Отсюда и невыносимые вкусовые провалы вроде самоубийства Марка (В. Гвоздецкий). Обратите внимание, как все красиво: он съезжает с трамплина Воробьевки на чемодане, в который уложено все самое дорогое в его жизни — несколько американских детективов, бутылка виски — с таким багажом и впрямь впору бросаться с трамплина... Отсюда же и диалоги: скудная лексика, бесчисленные повторы, моветон... Сорокин привык оперировать моделями, типами — но кино снимается про живых людей: у Сорокина действуют не Оля или Майк, но «идея» аутизма или «идея» «нового русского». У архетипов нет лиц, нет прошлого и будущего; Дапкунайте и Друбич (Маша и Ольга) приходится лепить живых героинь, но лепить их не из чего. ‹…›
Своего «нового русского» Сорокин и Зельдович вычитали в журналах и детективах, а Олю им было вычитать негде. Они ее выдумали. Но вот беда: выдумывать оба не умеют совсем. Сорокин по крайней мере умеет изобретательно и смешно разлагать то, что выдумано другими (хотя сам прием поверки всего на свете дерьмом становится несколько однообразен, да и не такова это ценность — дерьмо, чтобы все им поверять). Зельдович умеет только снимать интерьеры и костюмы: очень возможно, что реклама в его исполнении брала бы призы, хотя для рекламы, пожалуй, его монтажу недостает динамизма.
В известном смысле, конечно, памятник эпохе получился на славу — с поправкой на «как бы» применительно и к памятнику, и к эпохе. ‹…› Среда, о которой Зельдович и Сорокин сделали картину, благополучно перестала существовать, будучи сметена ветрами перемен, как только в России стало нечего воровать. Берясь за конструирование сюжета, любой деконструктор способен изобрести только банальный и даже трогательный в своей мелодраматичности велосипед.

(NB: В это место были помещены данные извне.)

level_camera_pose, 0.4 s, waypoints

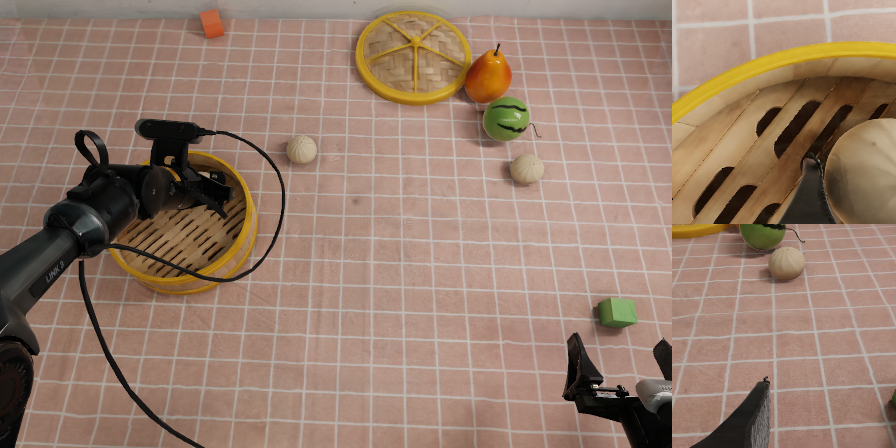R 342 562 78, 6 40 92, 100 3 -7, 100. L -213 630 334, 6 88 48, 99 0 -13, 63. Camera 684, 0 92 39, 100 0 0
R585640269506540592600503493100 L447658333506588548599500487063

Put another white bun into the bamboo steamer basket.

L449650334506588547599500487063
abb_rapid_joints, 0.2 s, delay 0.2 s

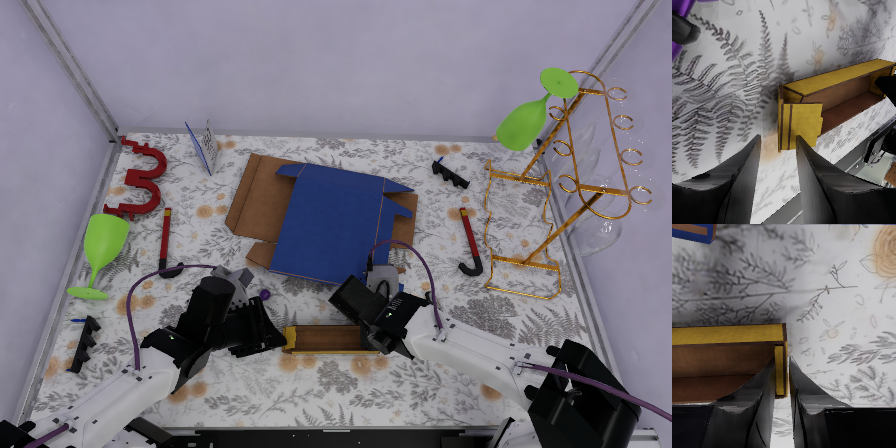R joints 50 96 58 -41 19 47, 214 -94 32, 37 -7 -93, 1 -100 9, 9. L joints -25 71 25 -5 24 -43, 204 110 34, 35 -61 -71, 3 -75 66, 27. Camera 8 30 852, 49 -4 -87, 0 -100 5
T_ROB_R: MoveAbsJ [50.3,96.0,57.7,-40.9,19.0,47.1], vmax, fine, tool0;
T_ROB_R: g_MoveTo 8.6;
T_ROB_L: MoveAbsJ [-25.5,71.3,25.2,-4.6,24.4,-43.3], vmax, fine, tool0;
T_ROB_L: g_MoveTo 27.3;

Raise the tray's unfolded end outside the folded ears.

Для напоминания обо всех этих простых истинах стоило, пожалуй, поработать три года.
Истинную же цену своему творению и своей эпохе авторы фильма знают прекрасно. Тому свидетельство — финальная реплика Льва: «Те, кого не было, тоже имеют право на памятник. Может быть, большее, чем те, кто были».
Лучше не скажешь.
Быков Д. Москва товарная // Новый мир. 2001. № 1.